In principle, also externally gated studies can be used as input for the correction algorithm presented here. The result will be affected by the fact that only an indicator such as the expansion of the thorax is measured. Advantages of the data-driven method are discussed in [20]. Since after correction all measured events are included in the final image, signal-to-noise ratio is not reduced compared to an uncorrected image. Therefore, scan time does not need to be increased, as it would be the case when analysing frames of gated studies. Thus, this local motion correction method can easily be implemented in the clinical workflow.

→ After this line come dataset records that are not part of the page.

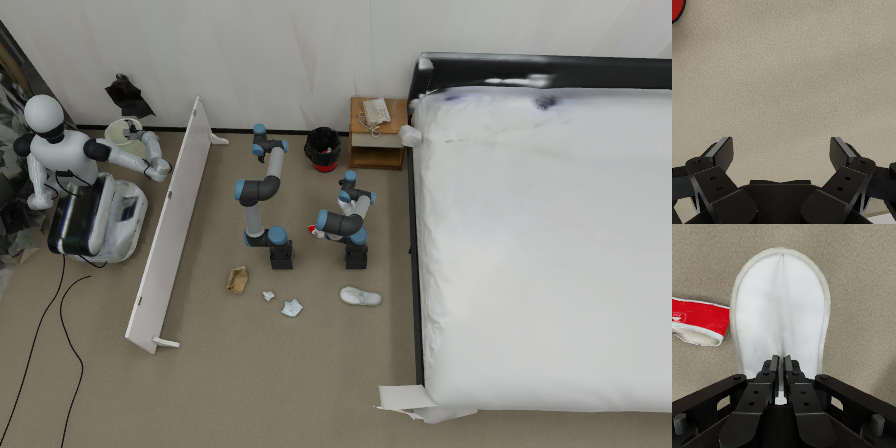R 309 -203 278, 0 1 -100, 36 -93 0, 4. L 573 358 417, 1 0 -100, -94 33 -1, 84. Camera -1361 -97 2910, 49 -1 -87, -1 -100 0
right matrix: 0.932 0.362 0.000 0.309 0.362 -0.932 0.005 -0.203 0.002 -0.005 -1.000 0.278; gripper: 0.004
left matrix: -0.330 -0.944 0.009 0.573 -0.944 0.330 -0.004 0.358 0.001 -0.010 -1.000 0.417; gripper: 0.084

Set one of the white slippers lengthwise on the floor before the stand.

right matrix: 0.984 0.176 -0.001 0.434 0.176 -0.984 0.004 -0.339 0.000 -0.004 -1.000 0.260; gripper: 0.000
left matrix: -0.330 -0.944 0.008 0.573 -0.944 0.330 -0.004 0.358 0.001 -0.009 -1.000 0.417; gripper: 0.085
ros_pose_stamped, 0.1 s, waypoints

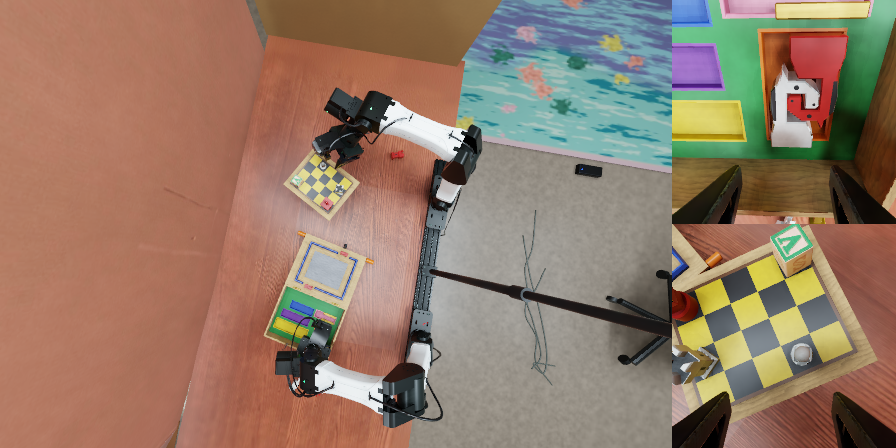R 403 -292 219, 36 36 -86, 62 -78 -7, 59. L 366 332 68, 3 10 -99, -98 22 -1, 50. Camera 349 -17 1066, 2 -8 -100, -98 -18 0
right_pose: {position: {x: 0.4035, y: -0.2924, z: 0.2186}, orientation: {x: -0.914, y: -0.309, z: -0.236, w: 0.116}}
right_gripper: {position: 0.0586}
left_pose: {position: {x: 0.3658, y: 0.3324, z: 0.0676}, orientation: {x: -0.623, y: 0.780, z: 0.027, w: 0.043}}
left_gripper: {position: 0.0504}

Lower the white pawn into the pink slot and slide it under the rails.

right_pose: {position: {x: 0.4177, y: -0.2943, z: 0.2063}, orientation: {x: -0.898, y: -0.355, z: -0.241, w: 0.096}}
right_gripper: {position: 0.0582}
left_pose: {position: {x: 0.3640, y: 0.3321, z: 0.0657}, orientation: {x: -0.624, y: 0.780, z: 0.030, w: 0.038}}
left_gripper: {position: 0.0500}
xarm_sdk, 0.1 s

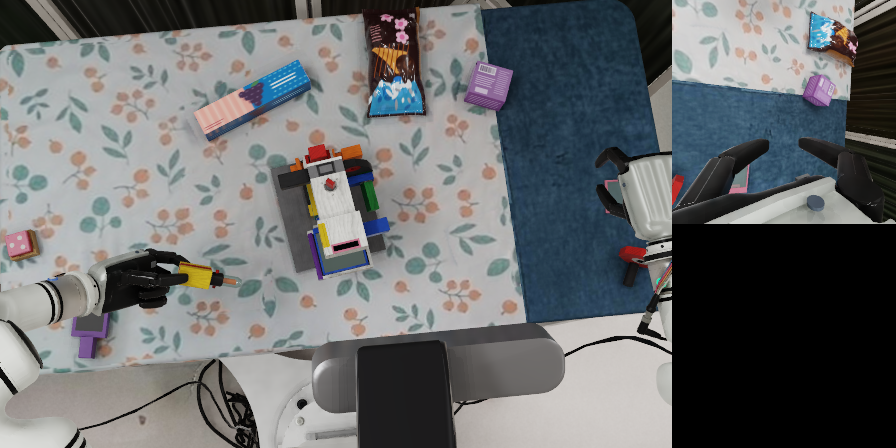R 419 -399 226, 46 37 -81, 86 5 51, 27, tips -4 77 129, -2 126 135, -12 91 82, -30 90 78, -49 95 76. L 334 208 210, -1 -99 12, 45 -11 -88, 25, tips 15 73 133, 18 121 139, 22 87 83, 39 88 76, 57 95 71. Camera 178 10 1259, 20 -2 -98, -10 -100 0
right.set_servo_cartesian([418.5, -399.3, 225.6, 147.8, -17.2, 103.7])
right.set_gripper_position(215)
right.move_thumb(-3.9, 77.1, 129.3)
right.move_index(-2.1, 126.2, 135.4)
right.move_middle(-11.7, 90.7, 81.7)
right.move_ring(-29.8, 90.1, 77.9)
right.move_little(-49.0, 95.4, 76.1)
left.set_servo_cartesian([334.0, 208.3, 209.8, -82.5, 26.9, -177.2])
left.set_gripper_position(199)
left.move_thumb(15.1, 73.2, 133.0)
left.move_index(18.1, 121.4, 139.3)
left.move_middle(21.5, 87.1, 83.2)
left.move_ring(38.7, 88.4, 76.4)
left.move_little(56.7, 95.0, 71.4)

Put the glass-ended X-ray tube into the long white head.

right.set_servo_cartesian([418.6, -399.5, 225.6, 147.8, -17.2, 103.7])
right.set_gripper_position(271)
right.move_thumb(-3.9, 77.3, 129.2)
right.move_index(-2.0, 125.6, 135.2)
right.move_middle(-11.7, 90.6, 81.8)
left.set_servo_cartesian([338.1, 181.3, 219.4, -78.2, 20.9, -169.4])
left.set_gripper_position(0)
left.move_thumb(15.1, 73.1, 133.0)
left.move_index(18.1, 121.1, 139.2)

Although there is no additional acquisition time necessary, the presented method needs some additional processing time and a minimum of manual interaction. The latter is the definition of the VOI in the non-corrected image. This can be done by the technologist performing the acquisition. Then, the reconstruction of the 12 frames takes about 10 min on a standard PC and the correction process itself about 1 min additional effort in time. When the data-driven motion detection is used to create the respiration curve, about 17 h are necessary for a 10-min PET acquisition and about 5 h for a 3-min acquisition, which corresponds to routine scans in our department. All these steps besides the first VOI definition can be done automatically, for example overnight. The processing time for the data-driven motion detection can be reduced by the use of faster computers or parallel processing on several processors.

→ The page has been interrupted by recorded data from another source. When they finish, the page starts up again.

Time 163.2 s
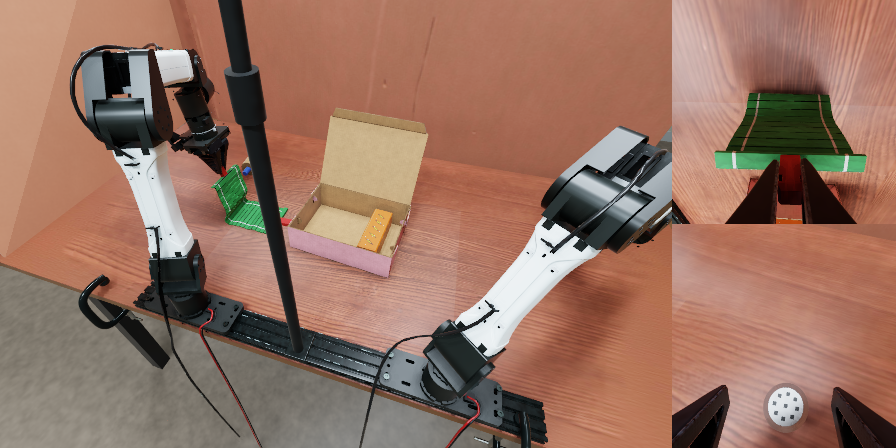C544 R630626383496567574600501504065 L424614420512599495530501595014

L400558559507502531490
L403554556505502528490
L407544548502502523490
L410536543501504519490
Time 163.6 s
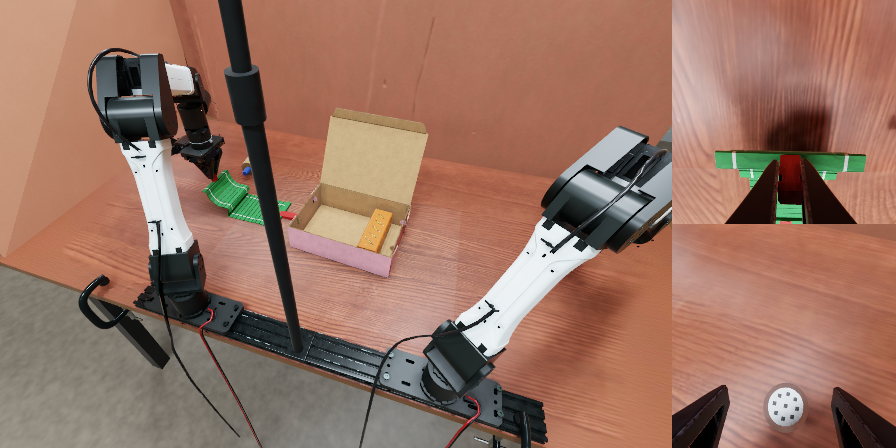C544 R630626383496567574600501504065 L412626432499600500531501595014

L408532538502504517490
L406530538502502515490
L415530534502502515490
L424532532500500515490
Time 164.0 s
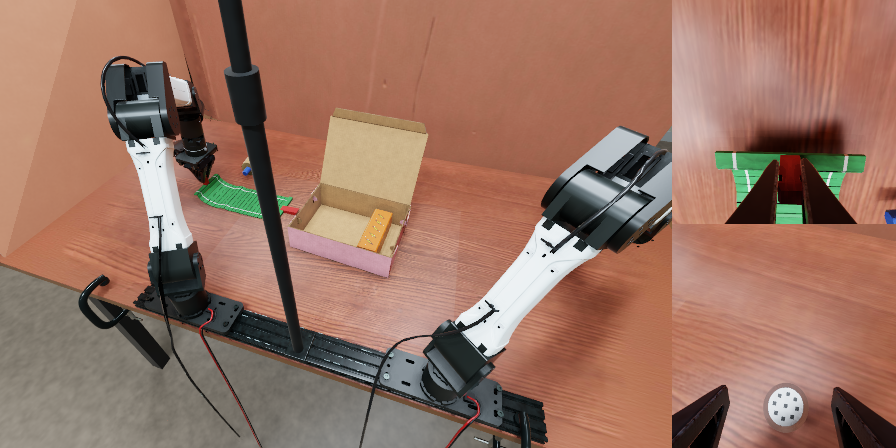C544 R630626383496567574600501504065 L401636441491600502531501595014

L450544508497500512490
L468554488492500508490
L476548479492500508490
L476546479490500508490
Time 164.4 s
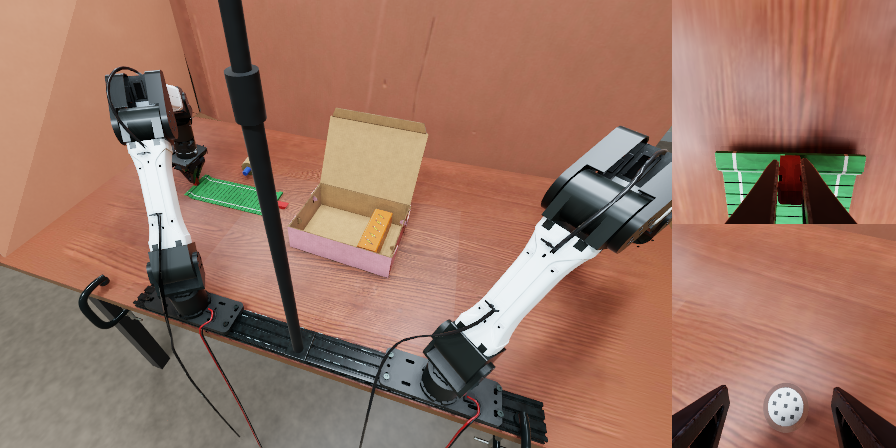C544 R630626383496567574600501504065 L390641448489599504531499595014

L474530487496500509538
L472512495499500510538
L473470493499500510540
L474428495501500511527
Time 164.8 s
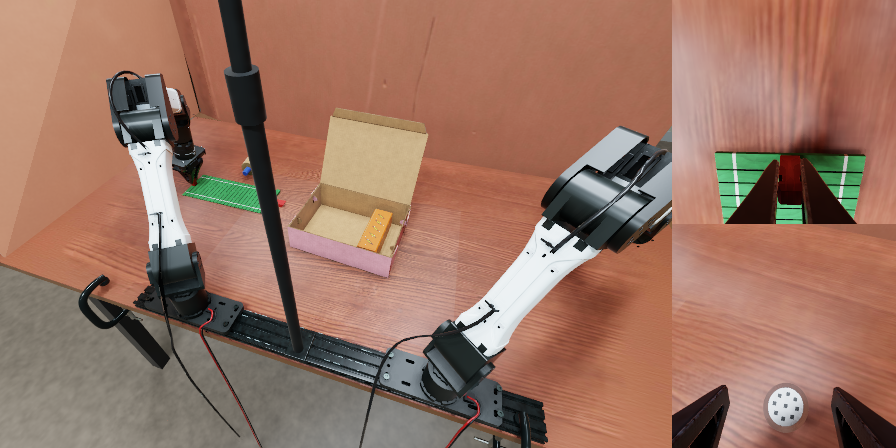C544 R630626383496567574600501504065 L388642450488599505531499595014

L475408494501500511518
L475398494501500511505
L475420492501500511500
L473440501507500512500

Besides this longer processing time, there are limitations for local motion corrections in some settings. It will fail in situations where the detection of lesions is of primary interest. But the major advantage can be found with known lesions which are recommended to undergo PET to obtain additional information for RTP. In patients in which lesion uptake is used for therapy monitoring, quantification can be highly improved for moving lesions. The impact of such a correction on local tumour control or patient outcome needs to be investigated in further studies.

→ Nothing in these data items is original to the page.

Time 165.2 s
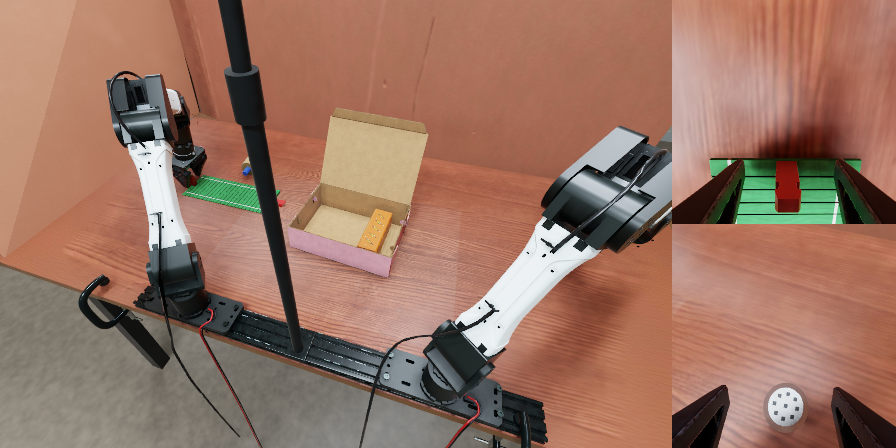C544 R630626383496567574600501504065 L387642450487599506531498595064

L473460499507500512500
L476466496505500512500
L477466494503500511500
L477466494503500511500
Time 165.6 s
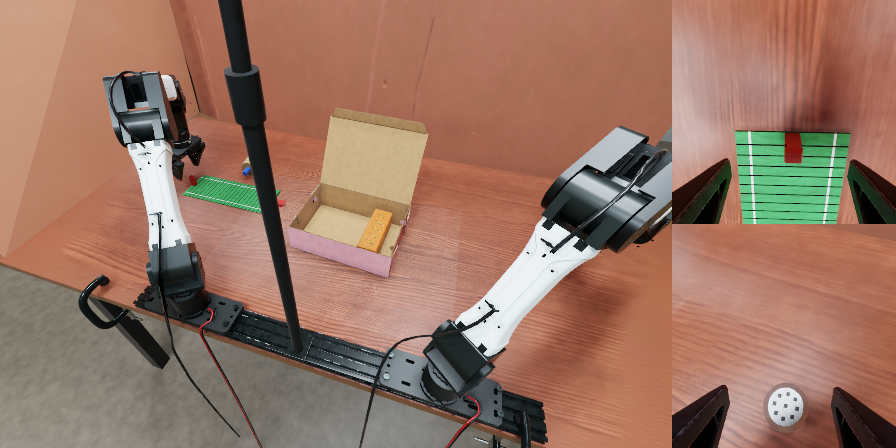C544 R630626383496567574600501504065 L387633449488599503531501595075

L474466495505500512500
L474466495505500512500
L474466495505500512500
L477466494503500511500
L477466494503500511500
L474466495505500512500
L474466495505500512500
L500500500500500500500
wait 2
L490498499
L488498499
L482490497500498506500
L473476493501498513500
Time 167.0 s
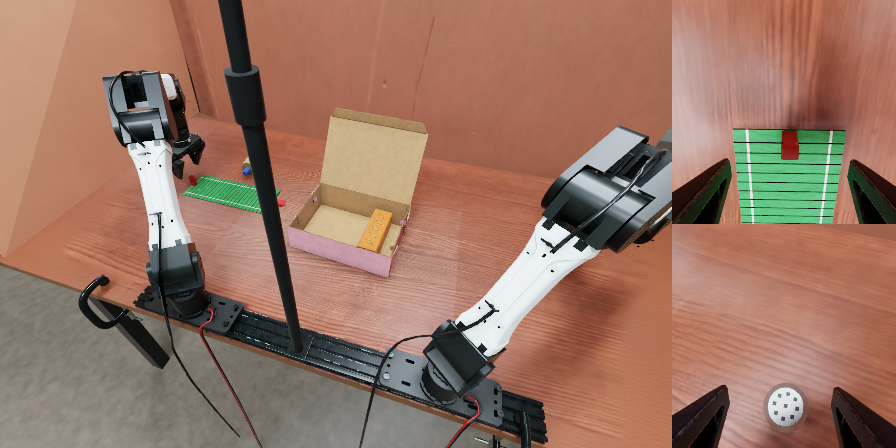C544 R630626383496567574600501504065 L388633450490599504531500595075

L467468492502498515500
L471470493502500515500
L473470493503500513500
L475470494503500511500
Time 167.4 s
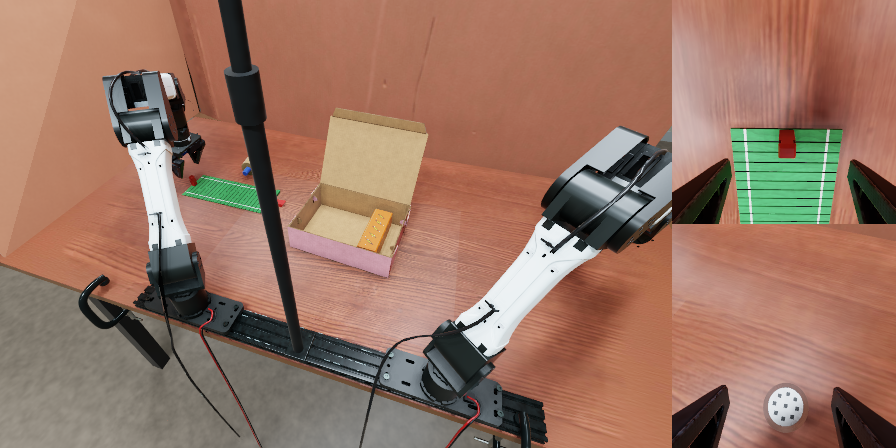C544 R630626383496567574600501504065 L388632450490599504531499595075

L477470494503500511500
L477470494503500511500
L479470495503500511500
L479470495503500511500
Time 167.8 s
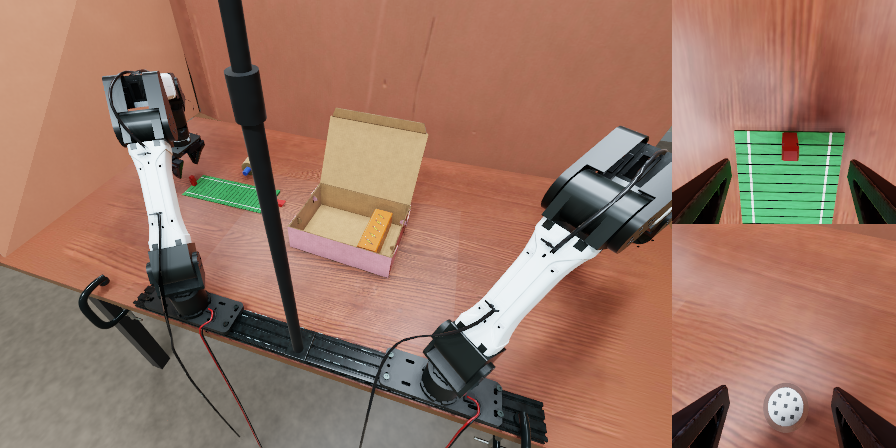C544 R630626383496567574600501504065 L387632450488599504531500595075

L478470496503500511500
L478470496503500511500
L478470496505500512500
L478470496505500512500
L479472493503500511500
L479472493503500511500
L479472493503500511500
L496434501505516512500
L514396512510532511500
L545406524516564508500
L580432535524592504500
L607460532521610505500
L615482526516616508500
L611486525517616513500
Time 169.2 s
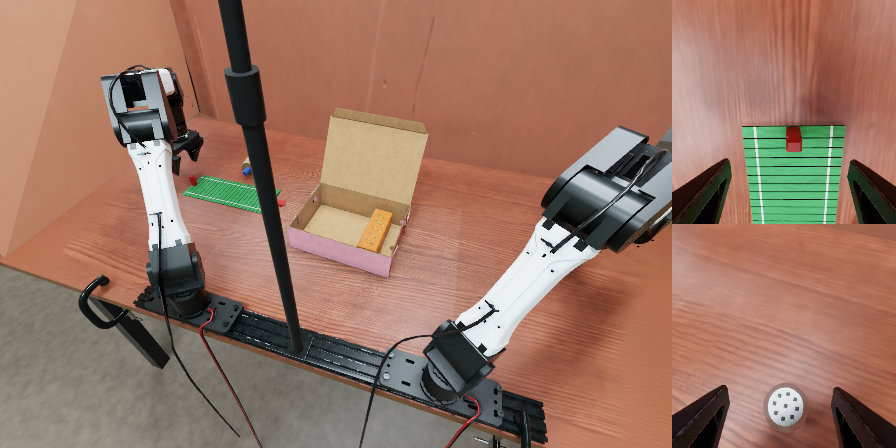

Another issue in the context of motion correction is the problem of an inaccurate attenuation correction due to misalignment between PET and CT data. The problem is that if only one CT is used, which corresponds to another breathing cycle, PET frames which correspond to another breathing cycle are corrected with the appropriate attenuation map. Although beyond the scope of this study, especially because we are not able to acquire 4DCTs with our current hardware, it would be of interest to investigate the additional effect of using optimised attenuation maps for reconstruction of the different frames (e.g. by using 4DCT). To eliminate additional radiation dose, an alternative would be to modify the attenuation map by an algorithm that assigns for each voxel, considered to be within the tumour in the PET, the attenuation value of soft tissue in the corresponding attenuation map. Such an emission-driven correction was used by Martínez-Möller and colleagues in [22] for cardiac PET/CT studies.

Conclusion

We presented a method of local motion correction which improved the accuracy of the quantification of lesion volume and activity uptake, while the image quality was equivalent compared to non-corrected images without increasing the acquisition time. Hence, this method is an optimal preprocessing step for radiation therapy planning especially when high precision is required like in stereotactic radiation therapy. Furthermore, for therapy monitoring, the accuracy in uptake quantification—essential for therapy decisions—is improved.